I want to thank every contributor to this thread for spending the time to help me. I have gathered lots of information that will help me in my next steps.

Implementation Variants

I have summarized the different implementations which have been proposed so far. Please feel free to correct me if some of the assumptions/contents of the table are wrong. I highly appreciate the input.

Roadmap

I am actively using the tool which I am developing at the moment. This means a large rewrite will only take place over the coming weeks or months. Nevertheless, I am perfectly willing to spend considerable amounts of time and figure out how to solve my problem most efficiently. Consider the following steps to take place over a longer period of time.

1. Test Variant 1 with simple toy-systems (Variant 2 was already proven to be a possible solution).
2. Test at least Variants 1 and 2 with some (>=2) of the actual traits currently used.
3. Try to add more generics and components to existing code.
4. Evaluate which one to use
5. Start the rewrite!

Thanks to everyone for your effort. I will keep you updated.

This is definitely a hard problem, which is probably best solved by avoiding it— Instead of accepting generic tuples, define a trait that the user is expected to implement on a custom type (perhaps with the aid of a #[derive(...)] procedural macro).

Were I writing this, I'd probably do something along these lines which combines a little bit of all three of your variants:

• Define the data interface of every component unconditionally (public-facing types and traits).
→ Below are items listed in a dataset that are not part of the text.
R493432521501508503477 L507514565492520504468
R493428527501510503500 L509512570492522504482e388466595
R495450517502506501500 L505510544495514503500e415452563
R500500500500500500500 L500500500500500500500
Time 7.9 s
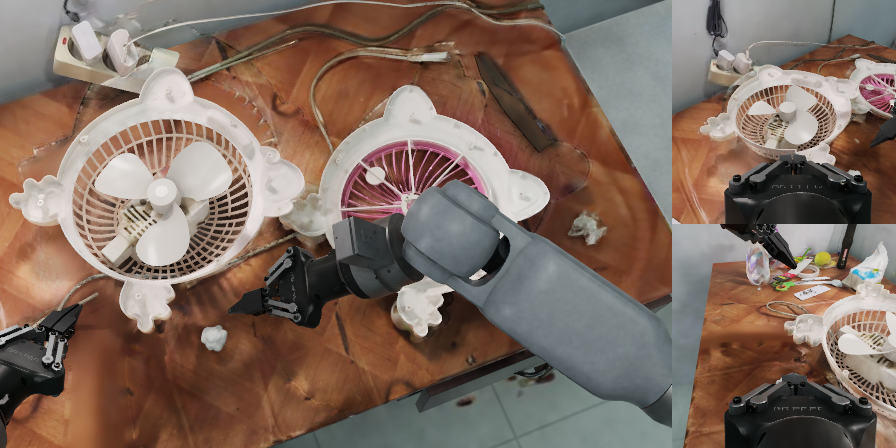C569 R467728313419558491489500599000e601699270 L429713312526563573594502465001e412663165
• Restrict the impl blocks of these interfaces behind #[cfg(feature = ...)] so that the code for completely unneeded features is guaranteed to be omitted from the resulting binary.
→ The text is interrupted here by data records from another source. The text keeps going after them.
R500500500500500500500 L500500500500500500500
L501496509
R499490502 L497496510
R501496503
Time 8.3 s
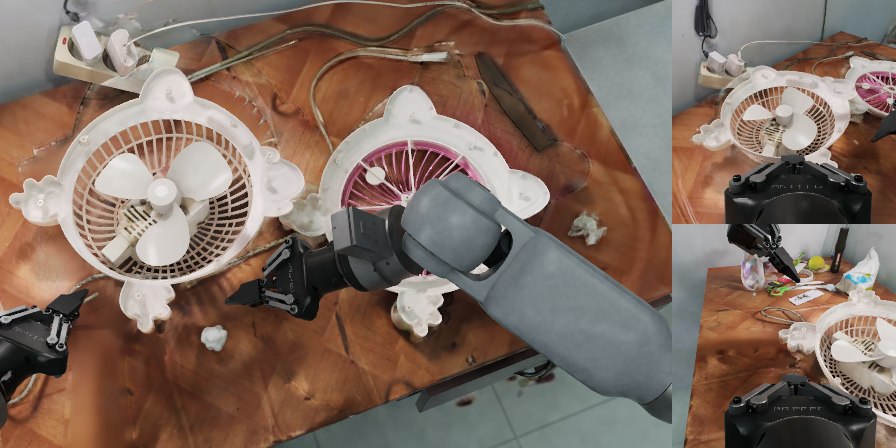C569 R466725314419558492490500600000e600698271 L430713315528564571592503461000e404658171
• Define an uninhabited type Unused that has a no-op implementation of every component. e.g. pub enum Unused {};. This ensures that it will never actually be constructed.
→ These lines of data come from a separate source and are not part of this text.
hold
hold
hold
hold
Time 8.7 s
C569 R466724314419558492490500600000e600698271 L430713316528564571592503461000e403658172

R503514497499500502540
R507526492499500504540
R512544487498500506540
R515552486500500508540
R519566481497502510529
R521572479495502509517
• Define a trait that represents the simulation settings as a whole, which represents the single generic parameter that will be passed to Simulation:

  trait SimulationParams {
      type C1: Component1Trait;
      type C2: Component2Trait;
      // ... all other components ...
  
      #[cfg(feature = "component1")]
      c1_params(&self)->Option<&Self::C1> { None }
  
      #[cfg(feature = "component2")]
      c2_params(&self)->Option<&Self::C2> { None }
  
      // and so on ...
  }
  

• Define a derive macro for SimulationParams so that users can easily define their own simulation parameter types, such that a definition like this:

  #[derive(SimulationParams)]
  struct MyParams(#[SimulationParams::C1] F64CellType);
  

  defines an implementation like this:

  impl SimulationParams for MyParams {
      type C1 = F64CellType;
      type C2 = Unused;
      // ... and so on for all possible components, even the disabled ones ...
  
      fn c1_params(&self)->Option<&Self::C1> { Some(&self.0) }
      // No method definitions for the unused components,
      // as the defaults are correct, if present
  }
  

This scheme has a few nice features:

• Any component that the user code actually relies on will require the corresponding feature to be enabled, because otherwise the trait method overridden by the derive macro won't exist.
• Features that are turned on but unused in a particular Simulation are disabled via a method returning None.
• Moreover, if the derive macro is used to implement SimulationParams, the methods for unused components return Option<&Unused>. This is zero-sized and known to the compiler to always be None, which makes it easy for the optimizer to eliminate conditionals during code generation.
• Because Unused can never actually be instantiated, all of its trait methods can have a body of unimplemented! without fear of panics.